>>158Recommendation? No, his albums are not good, but I learnt a lot by simply listening to him. I just like how he handles rhythm, and only that; I don't like his other choices, especially his choice of tones and the whole aesthetic. You see I always separate the good parts out and when I recommend/listen to something it's nearly never wholehearted.
When he works with Ikeda/Vainio it becomes good, for example Live 2002, and Cyclo. Id. Especially Cyclo. Id. It maybe really hipster but the way the sounds are organized is mind blowing.
IDK how The Body can be related to Atom^{TM} since I sense no connection between them. But neither of them are chaotic.

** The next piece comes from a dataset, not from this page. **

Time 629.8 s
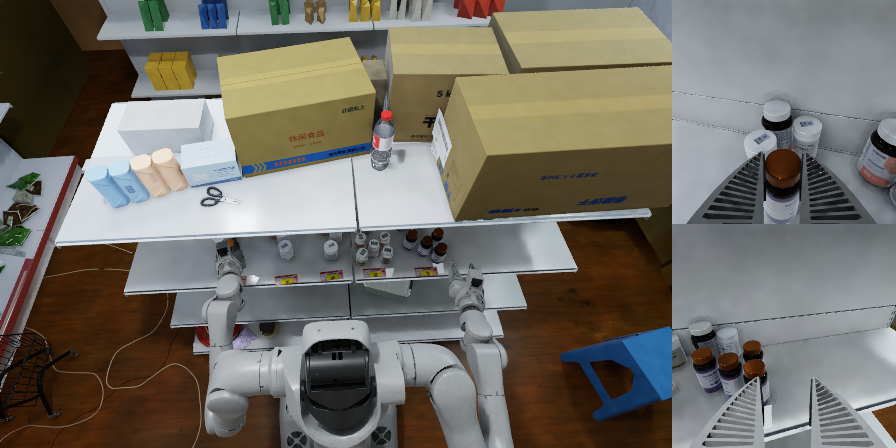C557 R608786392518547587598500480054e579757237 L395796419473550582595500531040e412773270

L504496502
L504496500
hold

"Bodily" is something subtle since everything can be "bodily". But for me when rhythms become fixed and groovy like, eh, traditional electronic music, it becomes "bodily". And I need organization.
Atom^{TM}. Wow, why is it chaotic? It's extremely ordered to me. In general I want musicians to restrict the range of timbre/tones they use and organize them well without being too club-rhythmic/groovy.
The Body has a slowly evolving texture and a dynamic. I don't think it is similar to Sleep at all. Sleep is stoner and has great solos but sounds like a jam band, The Body is really more like Sunn O))) but more structured.
For me Nietzsche is really never related to any electronic music, neither to black metal. Keith Jarrett's improvisations, especially Vienna Pt.1, Scala Pt.1, Paris Concert, they're Nietzschean. I'll never link Nietzsche to any subculture-like music but to the grand Western tradition and Americana, etc.
It's really strange to me since Nietzsche for me is a philosopher of value and morality, not a philosopher of whatever will to power. He's an extremely ethical and classical man, and to some extent Deleuze was also an extremely classical man, his philosophy per se never reminds me of any electronic music or subculture but classy Leibniz, Spinoza, etc. I don't understand the connection you makes.